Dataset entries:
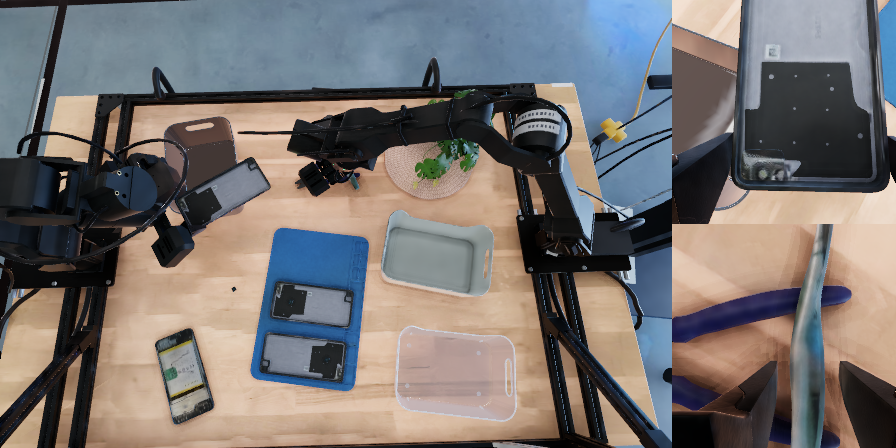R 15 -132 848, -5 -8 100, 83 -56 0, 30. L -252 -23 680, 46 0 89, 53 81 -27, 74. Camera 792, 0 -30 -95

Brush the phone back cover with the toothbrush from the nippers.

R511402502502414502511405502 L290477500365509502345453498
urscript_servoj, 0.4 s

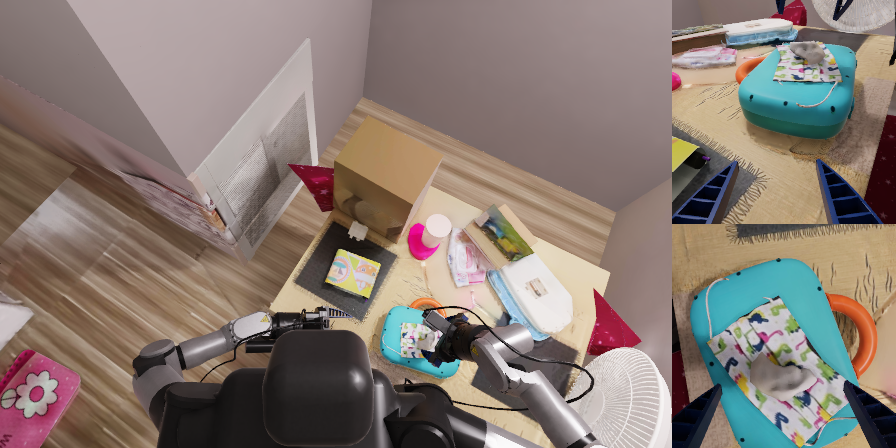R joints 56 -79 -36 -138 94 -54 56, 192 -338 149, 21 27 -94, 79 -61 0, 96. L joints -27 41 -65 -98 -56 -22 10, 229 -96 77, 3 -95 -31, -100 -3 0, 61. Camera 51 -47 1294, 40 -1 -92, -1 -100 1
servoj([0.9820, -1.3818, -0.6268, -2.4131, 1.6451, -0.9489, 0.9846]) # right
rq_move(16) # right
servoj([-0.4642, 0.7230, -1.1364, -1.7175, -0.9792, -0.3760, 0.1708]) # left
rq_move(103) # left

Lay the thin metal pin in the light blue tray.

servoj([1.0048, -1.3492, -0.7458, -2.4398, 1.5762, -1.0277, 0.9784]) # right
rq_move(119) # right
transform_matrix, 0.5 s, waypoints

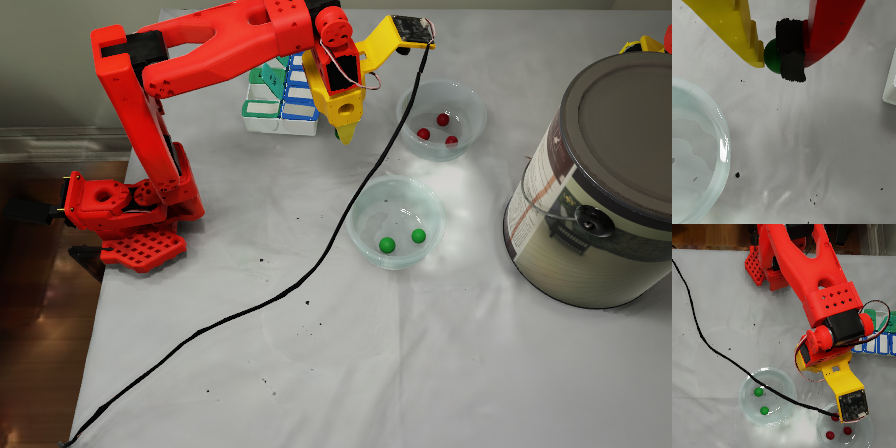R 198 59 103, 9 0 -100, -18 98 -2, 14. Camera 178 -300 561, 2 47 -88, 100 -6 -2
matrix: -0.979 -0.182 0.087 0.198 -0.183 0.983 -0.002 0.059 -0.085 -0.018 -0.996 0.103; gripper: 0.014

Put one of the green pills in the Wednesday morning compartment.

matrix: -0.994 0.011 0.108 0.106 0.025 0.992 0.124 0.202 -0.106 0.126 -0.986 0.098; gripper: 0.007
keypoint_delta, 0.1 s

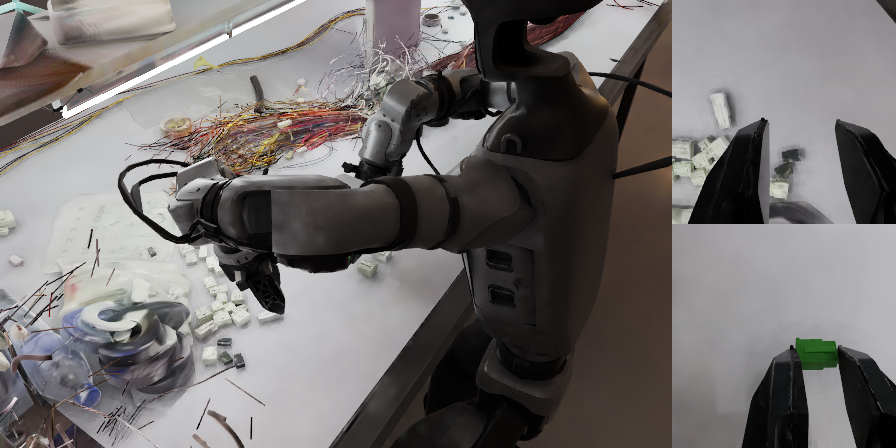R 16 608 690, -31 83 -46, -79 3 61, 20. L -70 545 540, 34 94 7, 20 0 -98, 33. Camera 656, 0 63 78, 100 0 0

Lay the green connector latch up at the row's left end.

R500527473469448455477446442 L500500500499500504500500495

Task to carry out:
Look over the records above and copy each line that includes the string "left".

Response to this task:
servoj([-0.4642, 0.7230, -1.1364, -1.7175, -0.9792, -0.3760, 0.1708]) # left
rq_move(103) # left
Lay the green connector latch up at the row's left end.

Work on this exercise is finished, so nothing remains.